CAGE SIZE, MOSQUITO DENSITY, AND BITING RATE EFFECTS IN LABORATORY TESTS OFREPELLENT

Authors: Barnard, Donald; Posey, Kenneth; Smith, Daniel; SCHRECK, CARL - RETIRED RES ENTOMOLOGIST

Submitted to: Medical and Veterinary Entomology
Publication Type: Peer Reviewed Journal
Publication Acceptance Date: 6/26/1997
Publication Date: N/A
Citation: N/A

Interpretive Summary: Mosquito repellents applied to the skin are the first line of defense for military troops deployed to areas of the world in which malaria, dengue, and other mosquito-transmitted diseases are present. The development of new repellents by ARS scientists at the Center for Medical, Agricultural, and Veterinary Entomology in Gainesville, Florida is the number one research priority of the Armed Forces Pest Management Board of the Department of Defense. Unfortunately, the time required to synthesize, develop, and test new repellents is many years and the costs for toxicological testing of these chemicals is millions of dollars. Both of these factors make it imperative that only the best candidate repellents be recommended for continued study and that such compounds be identified early in the candidate repellents evaluation process.

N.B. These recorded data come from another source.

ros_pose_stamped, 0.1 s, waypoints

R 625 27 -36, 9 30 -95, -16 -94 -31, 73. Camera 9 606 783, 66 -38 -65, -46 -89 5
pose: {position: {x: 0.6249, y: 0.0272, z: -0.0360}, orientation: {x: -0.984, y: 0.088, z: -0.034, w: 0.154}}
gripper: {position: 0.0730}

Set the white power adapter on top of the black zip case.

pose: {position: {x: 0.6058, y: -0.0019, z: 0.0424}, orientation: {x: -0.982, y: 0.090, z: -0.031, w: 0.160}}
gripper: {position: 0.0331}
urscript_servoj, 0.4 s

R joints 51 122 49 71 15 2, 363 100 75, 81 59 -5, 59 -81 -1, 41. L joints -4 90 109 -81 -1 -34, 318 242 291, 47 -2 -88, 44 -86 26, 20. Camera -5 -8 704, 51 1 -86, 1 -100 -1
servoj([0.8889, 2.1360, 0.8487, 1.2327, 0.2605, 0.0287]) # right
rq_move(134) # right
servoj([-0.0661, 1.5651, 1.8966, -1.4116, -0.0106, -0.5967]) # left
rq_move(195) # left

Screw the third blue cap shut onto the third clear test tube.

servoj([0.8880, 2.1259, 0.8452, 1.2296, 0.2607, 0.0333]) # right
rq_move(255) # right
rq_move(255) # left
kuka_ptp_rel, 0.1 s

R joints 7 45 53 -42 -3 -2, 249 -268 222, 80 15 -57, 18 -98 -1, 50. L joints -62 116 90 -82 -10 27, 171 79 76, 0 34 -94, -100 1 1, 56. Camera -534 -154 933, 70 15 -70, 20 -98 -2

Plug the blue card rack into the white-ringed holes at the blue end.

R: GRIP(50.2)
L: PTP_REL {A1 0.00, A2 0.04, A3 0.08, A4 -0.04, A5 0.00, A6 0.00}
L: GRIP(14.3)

The study reported in this paper shows how the testing conditions (cage size, mosquito density) currently used for this purpose can cause over-estimation of repellent protection times against mosquitoes. As a result, the authors recommend new and stringent repellent testing criteria that can be used to make the initial evaluation of repellent effectiveness. The new criteria should result in fast and conclusive determinations of repellent efficacy and will facilitate the identification and timely development of new and effective mosquito repellents for military use.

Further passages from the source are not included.